Within tantalizing reach of the western coast of Sicily, the Egadi Islands are a laid-back archipelago with striking natural beauty and plenty of manmade charms. Sailing toward the sun-beaten, windswept Egadi from nearby Trapani or Marsala, the islands -- Favignana, Levanzo, and Marettimo -- can appear somewhat harsh, but as you pull closer to shore, you'll find crystalline water in the most gorgeous shades of emerald and turquoise, real towns with real character, and surprisingly dramatic landscapes.

The islands are popular summertime retreats for swimming and scuba diving, but the rest of the year their 4,600 inhabitants are left to live from the fruits of the sea, as they have done for centuries. Home to the largest tuna fishery in Sicily, the islands are famous for the annual mattanza, an age-old method of culling tuna by forcing them to swim into a long corridor of nets known as camera della morte, or chamber of death.

Unlike the Aeolian islands, that other Sicilian archipelago with which they're often compared, the Egadi are new to the tourist scene and still have the feel of authentic, working islands that just also happen to welcome visitors warmly. Life goes on in the picturesque fishing villages of Favignana, Levanzo, and Marettimo (each island has one, eponymous town) as it has for generations, with residents following daily rhythms and making a living off the sea. While the Egadi are within day-trip distance of both Trapani and Marsala, a few days' stay is recommended, as each island has its own unique offerings, whether manmade or natural.
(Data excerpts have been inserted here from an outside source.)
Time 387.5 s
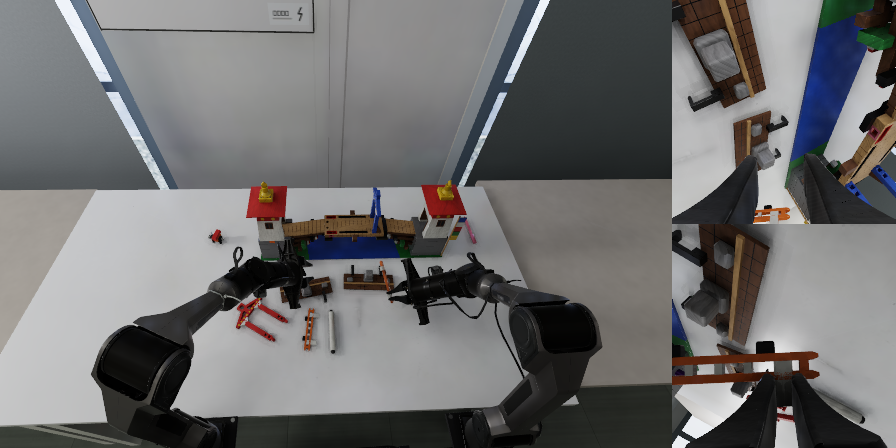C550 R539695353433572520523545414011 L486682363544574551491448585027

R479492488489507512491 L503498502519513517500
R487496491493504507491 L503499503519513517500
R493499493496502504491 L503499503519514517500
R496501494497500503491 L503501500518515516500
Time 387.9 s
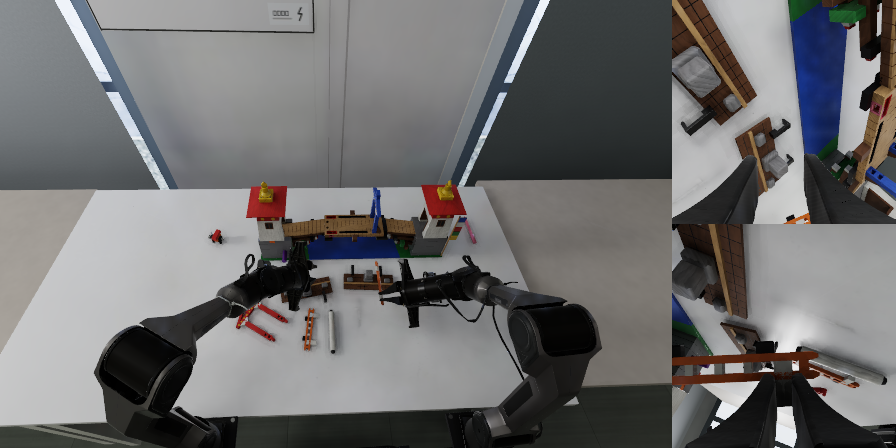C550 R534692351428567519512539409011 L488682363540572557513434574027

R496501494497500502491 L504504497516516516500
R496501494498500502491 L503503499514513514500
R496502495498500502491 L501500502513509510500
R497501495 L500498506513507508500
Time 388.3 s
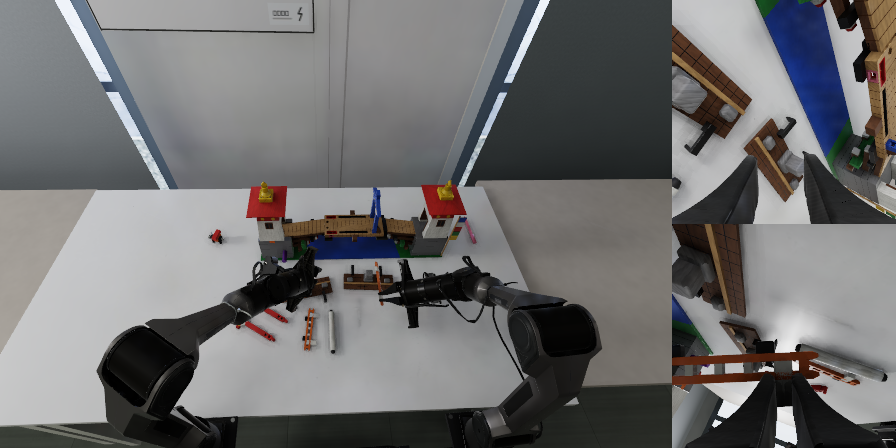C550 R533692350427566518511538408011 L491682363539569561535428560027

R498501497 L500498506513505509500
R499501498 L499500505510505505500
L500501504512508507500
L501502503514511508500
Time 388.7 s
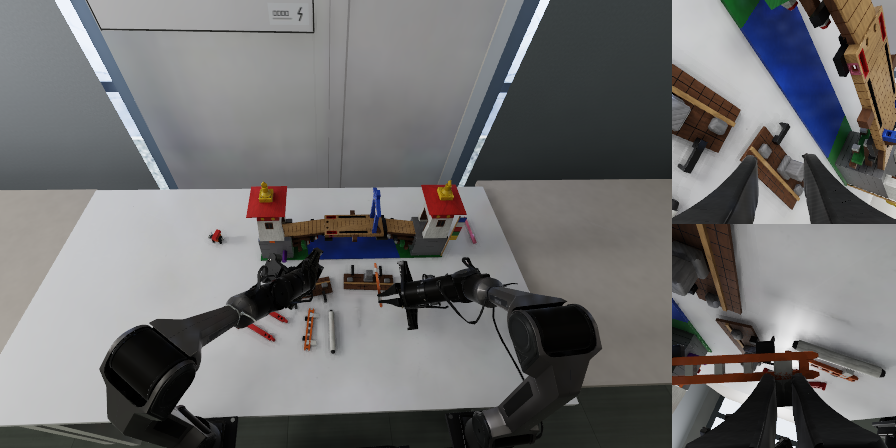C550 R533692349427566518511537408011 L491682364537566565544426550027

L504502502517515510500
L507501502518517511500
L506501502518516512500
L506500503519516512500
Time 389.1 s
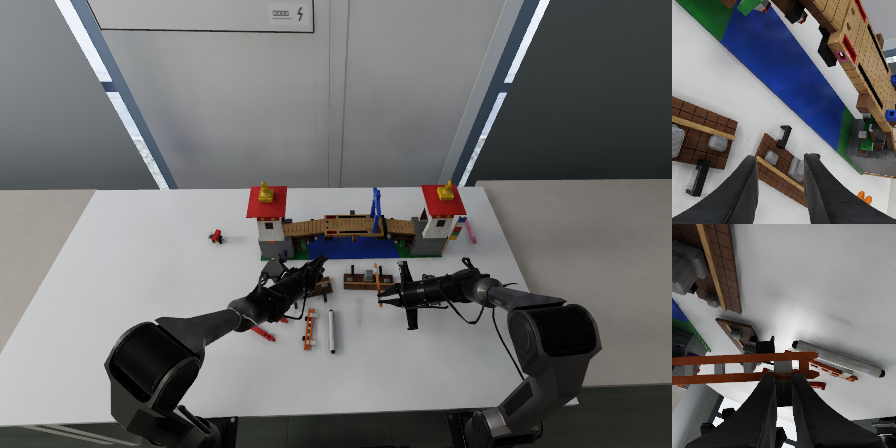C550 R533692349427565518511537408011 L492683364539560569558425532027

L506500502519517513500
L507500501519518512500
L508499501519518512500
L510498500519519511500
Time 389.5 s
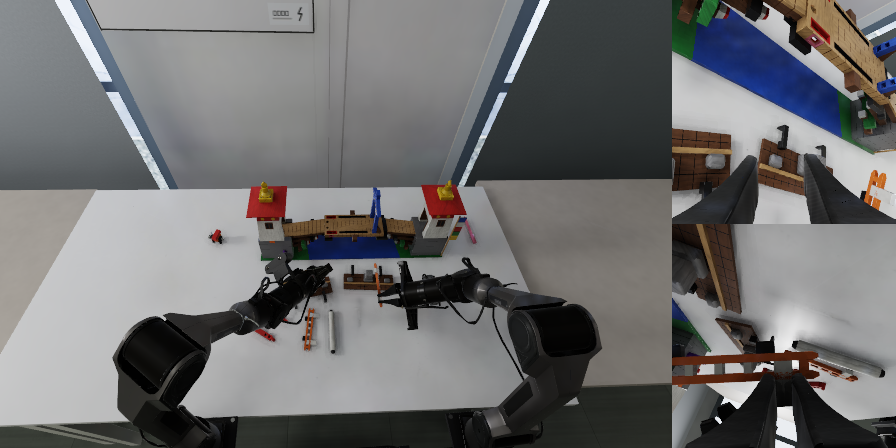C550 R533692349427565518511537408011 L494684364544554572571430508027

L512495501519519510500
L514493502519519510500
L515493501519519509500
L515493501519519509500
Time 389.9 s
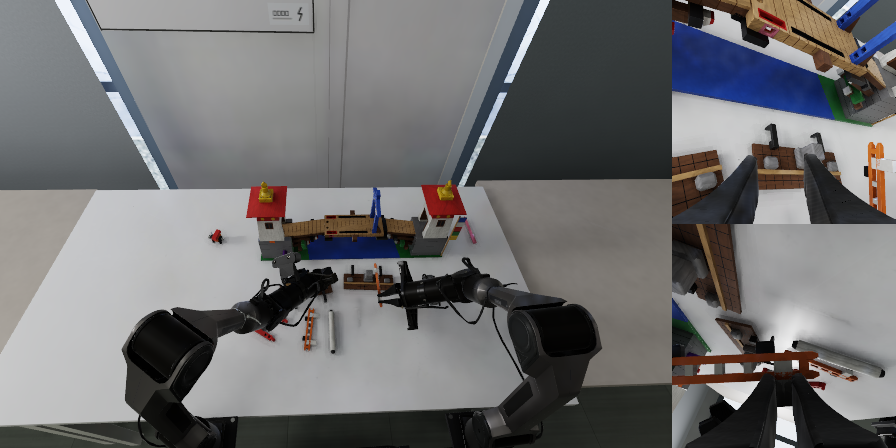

Strategies for Seeing the Islands

Unlike the Aeolian Islands, the Egadi are relatively close to, and easy to reach from, the Sicilian "mainland." They're also a lot cheaper than the Aeolians (except in Aug, when hotel prices here are just as criminally expensive). With the most developed tourist infrastructure and best swimming in the Egadi, Favignana is the most common base for a trip to these islands, but you can also stay on small, quiet Levanzo for more solitude. Magnificent Marettimo, by comparison, is positively remote, though there are a few overnight accommodations and tourist services here, too.

Boat service between the Egadi is regular and reliable, so it's perfectly convenient to base yourself on Favignana, as many vacationers do, and make daytime forays to Levanzo and Marettimo. Favignana and Levanzo are only 10 minutes apart by hydrofoil (30 min. by ferry), while the trip from Levanzo to Marettimo is a bit longer (35 min. by hydrofoil, 1 hr. by ferry). If, however, you're looking for a destination where you can unplug completely, surrounded by stupendous nature and an authentic community, book a stay on Marettimo and forget the other two islands.

With frequent connections from "mainland" Sicily (Trapani and Marsala), it's also realistic, if you're staying anywhere in western Sicily, to make a day trip of one or two of the Egadi. No airports or heliports are in the Egadi; most visitors to these islands fly to Palermo or Trapani.